Prince Josh

The Joy

BY Luke PearsonPublished Mar 5, 2020

7
Probably best known as one half of dance pop duo Prince Innocence, Toronto-based artist Josh McIntyre has struck out on his own as Prince Josh with The Joy, a warm and inviting collection of house, downtempo and instrumental hip-hop buoyed by hypnotic, dreamy pads and well-placed samples.
 
It's a bit slight at just under half an hour, but its brevity proves a strength in the end, keeping things varied and moving at an agreeable pace that works to the advantage of certain shorter cuts that arguably get by on texture and vibe more than anything.
 
Much of what keeps things interesting is McIntyre's choice to largely eschew vocals and instead populate the album with samples he's apparently hand-picked from the internet's periphery: vlogs, interviews — the everyday content of everyday people, those with followers in the dozens as opposed to millions.
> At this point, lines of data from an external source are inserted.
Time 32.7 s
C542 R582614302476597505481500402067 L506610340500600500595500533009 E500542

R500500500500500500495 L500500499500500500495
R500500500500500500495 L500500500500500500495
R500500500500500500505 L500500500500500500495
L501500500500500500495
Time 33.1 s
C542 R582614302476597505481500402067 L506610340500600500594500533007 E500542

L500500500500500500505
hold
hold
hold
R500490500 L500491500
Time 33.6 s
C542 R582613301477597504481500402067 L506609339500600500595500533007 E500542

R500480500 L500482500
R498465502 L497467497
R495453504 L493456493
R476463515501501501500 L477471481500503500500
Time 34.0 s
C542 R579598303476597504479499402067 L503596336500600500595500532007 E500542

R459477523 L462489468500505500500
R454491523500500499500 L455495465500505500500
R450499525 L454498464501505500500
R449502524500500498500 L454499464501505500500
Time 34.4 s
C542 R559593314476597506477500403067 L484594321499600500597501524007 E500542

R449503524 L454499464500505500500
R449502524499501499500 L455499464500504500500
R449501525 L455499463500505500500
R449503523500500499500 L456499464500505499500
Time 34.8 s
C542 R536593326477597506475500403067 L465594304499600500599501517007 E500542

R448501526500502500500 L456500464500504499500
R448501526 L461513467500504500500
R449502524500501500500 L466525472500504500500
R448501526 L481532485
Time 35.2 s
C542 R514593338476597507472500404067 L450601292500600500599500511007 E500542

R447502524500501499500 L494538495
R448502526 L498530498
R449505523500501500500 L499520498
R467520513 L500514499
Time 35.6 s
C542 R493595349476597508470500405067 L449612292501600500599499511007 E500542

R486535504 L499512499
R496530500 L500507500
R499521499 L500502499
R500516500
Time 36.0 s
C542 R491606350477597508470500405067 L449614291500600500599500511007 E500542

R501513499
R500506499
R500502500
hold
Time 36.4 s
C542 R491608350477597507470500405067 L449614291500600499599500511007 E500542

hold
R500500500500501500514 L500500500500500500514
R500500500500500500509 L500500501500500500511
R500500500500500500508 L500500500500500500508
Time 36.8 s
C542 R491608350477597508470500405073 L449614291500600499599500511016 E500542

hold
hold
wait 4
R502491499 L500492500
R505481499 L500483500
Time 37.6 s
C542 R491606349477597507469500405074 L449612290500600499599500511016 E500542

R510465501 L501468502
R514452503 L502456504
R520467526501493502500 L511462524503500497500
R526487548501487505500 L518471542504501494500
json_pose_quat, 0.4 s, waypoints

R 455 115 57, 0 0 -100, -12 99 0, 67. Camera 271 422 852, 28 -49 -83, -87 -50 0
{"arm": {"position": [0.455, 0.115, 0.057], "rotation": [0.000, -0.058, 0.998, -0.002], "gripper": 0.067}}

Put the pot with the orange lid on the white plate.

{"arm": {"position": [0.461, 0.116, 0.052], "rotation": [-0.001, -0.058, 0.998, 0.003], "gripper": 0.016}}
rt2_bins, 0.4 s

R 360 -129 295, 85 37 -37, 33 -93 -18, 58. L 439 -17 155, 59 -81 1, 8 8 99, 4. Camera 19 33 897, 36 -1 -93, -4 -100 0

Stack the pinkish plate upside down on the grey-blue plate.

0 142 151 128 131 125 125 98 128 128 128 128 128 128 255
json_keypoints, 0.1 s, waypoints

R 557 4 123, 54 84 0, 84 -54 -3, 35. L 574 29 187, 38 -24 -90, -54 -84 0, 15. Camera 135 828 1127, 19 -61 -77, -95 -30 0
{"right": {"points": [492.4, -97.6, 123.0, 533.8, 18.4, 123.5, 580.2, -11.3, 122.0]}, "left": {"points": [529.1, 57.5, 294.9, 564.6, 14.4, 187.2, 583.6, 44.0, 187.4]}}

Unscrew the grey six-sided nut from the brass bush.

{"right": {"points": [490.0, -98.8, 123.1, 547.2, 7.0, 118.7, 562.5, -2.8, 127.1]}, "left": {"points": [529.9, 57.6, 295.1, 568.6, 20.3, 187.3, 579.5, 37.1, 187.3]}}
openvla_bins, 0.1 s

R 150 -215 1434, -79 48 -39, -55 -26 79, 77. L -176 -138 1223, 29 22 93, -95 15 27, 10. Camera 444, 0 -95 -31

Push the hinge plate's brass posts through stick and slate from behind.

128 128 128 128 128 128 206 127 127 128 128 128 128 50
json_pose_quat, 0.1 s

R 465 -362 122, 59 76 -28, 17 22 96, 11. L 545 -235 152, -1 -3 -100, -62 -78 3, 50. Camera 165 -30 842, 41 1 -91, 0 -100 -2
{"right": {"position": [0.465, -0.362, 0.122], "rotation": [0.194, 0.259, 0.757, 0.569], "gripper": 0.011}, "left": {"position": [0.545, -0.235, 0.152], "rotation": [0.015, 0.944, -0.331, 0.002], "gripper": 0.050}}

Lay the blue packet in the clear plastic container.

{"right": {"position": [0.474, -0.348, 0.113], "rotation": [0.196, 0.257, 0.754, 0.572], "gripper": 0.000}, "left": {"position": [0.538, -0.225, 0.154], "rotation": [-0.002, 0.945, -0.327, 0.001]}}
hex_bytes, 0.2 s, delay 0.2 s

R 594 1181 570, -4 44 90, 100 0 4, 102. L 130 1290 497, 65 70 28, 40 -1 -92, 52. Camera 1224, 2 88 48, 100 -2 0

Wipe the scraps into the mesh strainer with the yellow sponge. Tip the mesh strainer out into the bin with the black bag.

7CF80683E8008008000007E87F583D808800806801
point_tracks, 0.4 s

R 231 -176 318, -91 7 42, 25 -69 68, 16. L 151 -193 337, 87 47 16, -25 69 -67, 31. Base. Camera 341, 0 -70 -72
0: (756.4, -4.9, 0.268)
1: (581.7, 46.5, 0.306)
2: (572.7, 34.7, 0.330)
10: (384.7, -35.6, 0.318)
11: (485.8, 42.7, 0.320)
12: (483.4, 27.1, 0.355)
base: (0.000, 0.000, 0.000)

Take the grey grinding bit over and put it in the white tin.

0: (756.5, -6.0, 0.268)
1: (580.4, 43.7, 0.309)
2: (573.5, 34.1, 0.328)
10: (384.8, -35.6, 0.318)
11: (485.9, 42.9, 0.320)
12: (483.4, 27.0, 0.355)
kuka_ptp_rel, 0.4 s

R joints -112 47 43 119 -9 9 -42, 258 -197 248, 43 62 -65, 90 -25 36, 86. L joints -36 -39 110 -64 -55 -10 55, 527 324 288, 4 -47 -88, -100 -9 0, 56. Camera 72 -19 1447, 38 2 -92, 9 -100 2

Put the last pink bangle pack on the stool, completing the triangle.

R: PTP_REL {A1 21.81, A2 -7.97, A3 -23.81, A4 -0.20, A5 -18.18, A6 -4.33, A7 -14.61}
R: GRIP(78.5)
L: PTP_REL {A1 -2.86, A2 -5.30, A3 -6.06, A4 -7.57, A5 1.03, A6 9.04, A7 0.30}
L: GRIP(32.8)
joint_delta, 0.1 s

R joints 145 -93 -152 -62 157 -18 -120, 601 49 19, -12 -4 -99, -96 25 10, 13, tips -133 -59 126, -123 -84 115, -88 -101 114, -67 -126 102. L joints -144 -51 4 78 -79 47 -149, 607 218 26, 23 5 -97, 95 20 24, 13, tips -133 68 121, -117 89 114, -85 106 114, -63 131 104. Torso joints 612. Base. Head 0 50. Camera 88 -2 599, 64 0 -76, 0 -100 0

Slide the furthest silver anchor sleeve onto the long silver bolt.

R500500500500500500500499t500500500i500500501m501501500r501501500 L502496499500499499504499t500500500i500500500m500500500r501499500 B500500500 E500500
It's a neat touch that strengthens the mood of a lot of these tracks, giving things a democratic, down-to-Earth feel in the process. The exuberant rush of breathless exclamations in "TMZ" somehow perfectly evokes the titular gossip site's content, for instance, and the dreamlike "London" features unintelligible, but slightly sinister, whoops that suggest violence might be just around the corner.
 
Elsewhere we get a few proper vocal features (Lauren Armstrong's downbeat "Ultra" is solid, with a ghostly horn interlude), but it's really the sample-oriented tracks that define The Joy, and it's telling that the LA timpa and Yves Jarvis vehicle that closes the album (second single "Blood") is perhaps strongest because its spoken word, rambling phone message style sounds closest to the kind of thing McIntyre might have stumbled on during his browsing of the masses.
 
Some of these tracks could be unkindly labelled as mere sketches, but The Joy is the perfect example of an album that adds up to something more than the sum of its parts. Short, sweet and definitely worth your while, McIntyre's debut is deceptively simple, leaving an impression larger than its size.